- A combination of factors prompted some selling around USD/JPY on Wednesday.
- A cautious mood benefitted the safe-haven JPY amid a subdued USD price action.
- The downside seems cushioned as the focus remains on the FOMC policy decision.
The USD/JPY pair broke down of its consolidative trading range and dropped below the key 110.00 psychological mark during the early European session.
Having stalled its recent positive move near a descending trend-line resistance, the USD/JPY pair edged lower on Wednesday and moved away from over one-week tops touched in the previous day. The downtick was sponsored by a combination of factors, though the downside seems limited ahead of the highly-anticipated FOMC policy decision.
Investors turned cautious heading into the key event risk, which was evident from a softer tone around the equity markets. This, in turn, benefitted the safe-haven Japanese yen and exerted some pressure on the USD/JPY pair. Bearish traders further took cues from a downtick in the US Treasury bond yields, which kept the US dollar bulls on the defensive.
That said, expectations for a less dovish Fed might help put a tentative floor under the greenback and extend some support to the USD/JPY pair. Investors might have started pricing in the prospects for an earlier stimulus withdrawal amid worries about rising inflationary pressure, further fueled by Tuesday’s hotter-than-expected US Producer Price Index.
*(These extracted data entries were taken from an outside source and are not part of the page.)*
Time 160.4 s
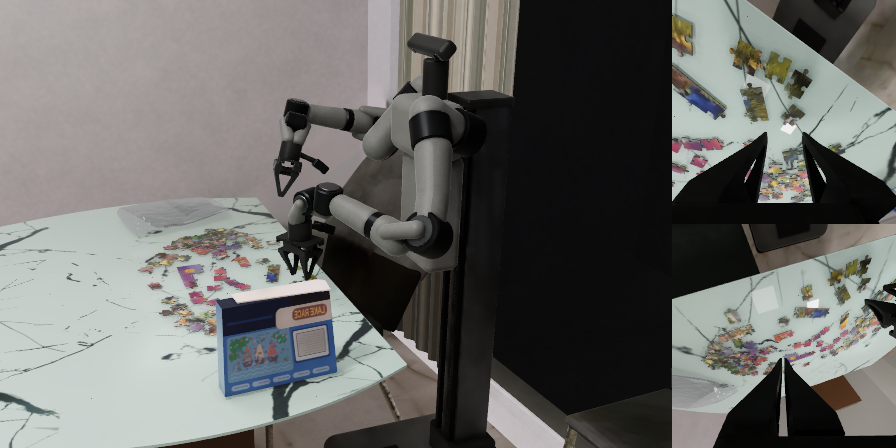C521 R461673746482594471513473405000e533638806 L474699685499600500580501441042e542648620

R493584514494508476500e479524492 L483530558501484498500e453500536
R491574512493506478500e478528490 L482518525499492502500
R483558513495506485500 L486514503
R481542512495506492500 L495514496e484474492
Hence, market participants will look for clues about a possible change in the policy outlook and if members have started the discussion to taper the current $120 billion in monthly bond purchases. This will play a key role in influencing the near-term USD price dynamics and assist traders to determine the next leg of a directional move for the USD/JPY pair.
In the meantime, the broader market risk sentiment, along with the US bond yields might provide some impetus and allow traders to grab some short-term opportunities around the USD/JPY pair.